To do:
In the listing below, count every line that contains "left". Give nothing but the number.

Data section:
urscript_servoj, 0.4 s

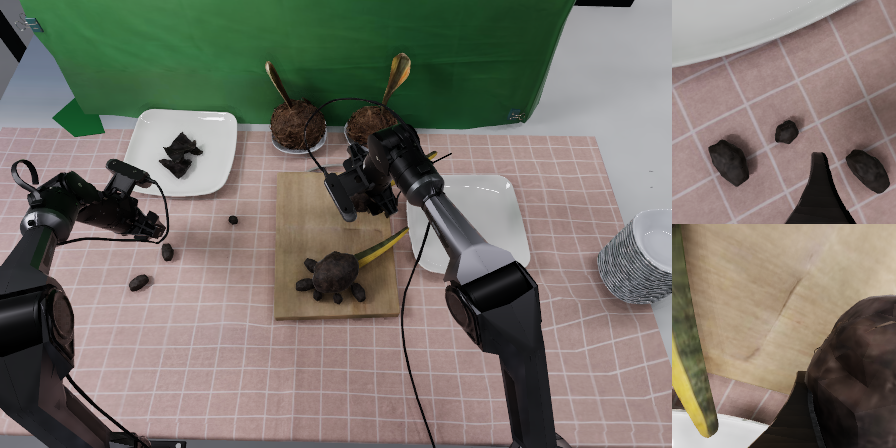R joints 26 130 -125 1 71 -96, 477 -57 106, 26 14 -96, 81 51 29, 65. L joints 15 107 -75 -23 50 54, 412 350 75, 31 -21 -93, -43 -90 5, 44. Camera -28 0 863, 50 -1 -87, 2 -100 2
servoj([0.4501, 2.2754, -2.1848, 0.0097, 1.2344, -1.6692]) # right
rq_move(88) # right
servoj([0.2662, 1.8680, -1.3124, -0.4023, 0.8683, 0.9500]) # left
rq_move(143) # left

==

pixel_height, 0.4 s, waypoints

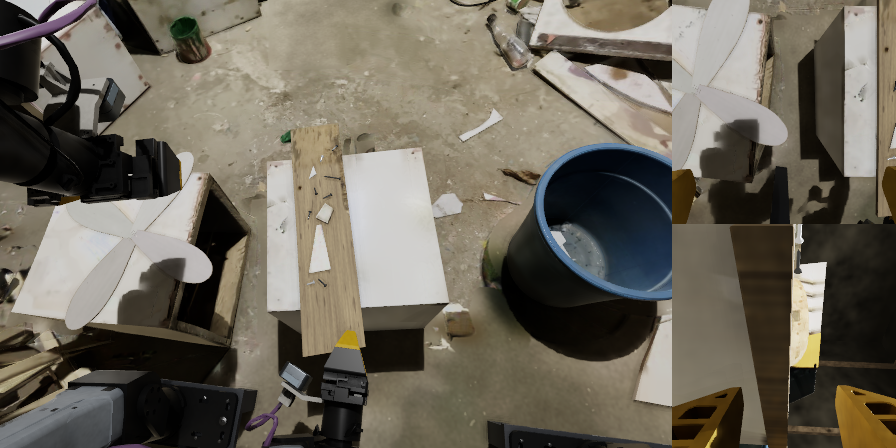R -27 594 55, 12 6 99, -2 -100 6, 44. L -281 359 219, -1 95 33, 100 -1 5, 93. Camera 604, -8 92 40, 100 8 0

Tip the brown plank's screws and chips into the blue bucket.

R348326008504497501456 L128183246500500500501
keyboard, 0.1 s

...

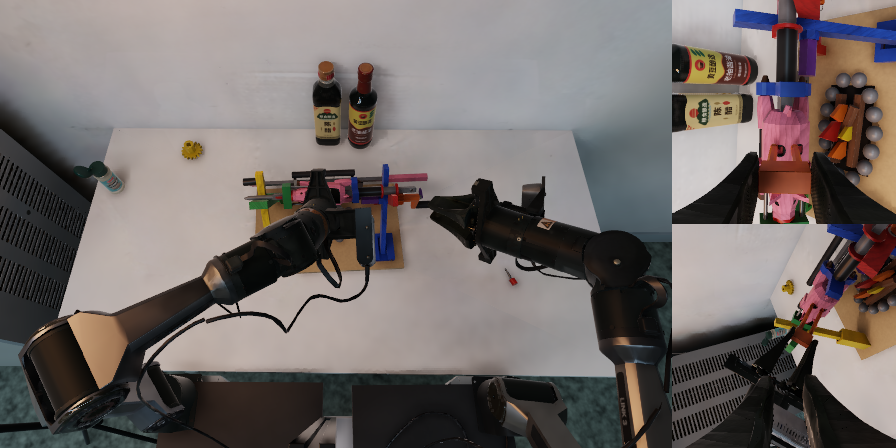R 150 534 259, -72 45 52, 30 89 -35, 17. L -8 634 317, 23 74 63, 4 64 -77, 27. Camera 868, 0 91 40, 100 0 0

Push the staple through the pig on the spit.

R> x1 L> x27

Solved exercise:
2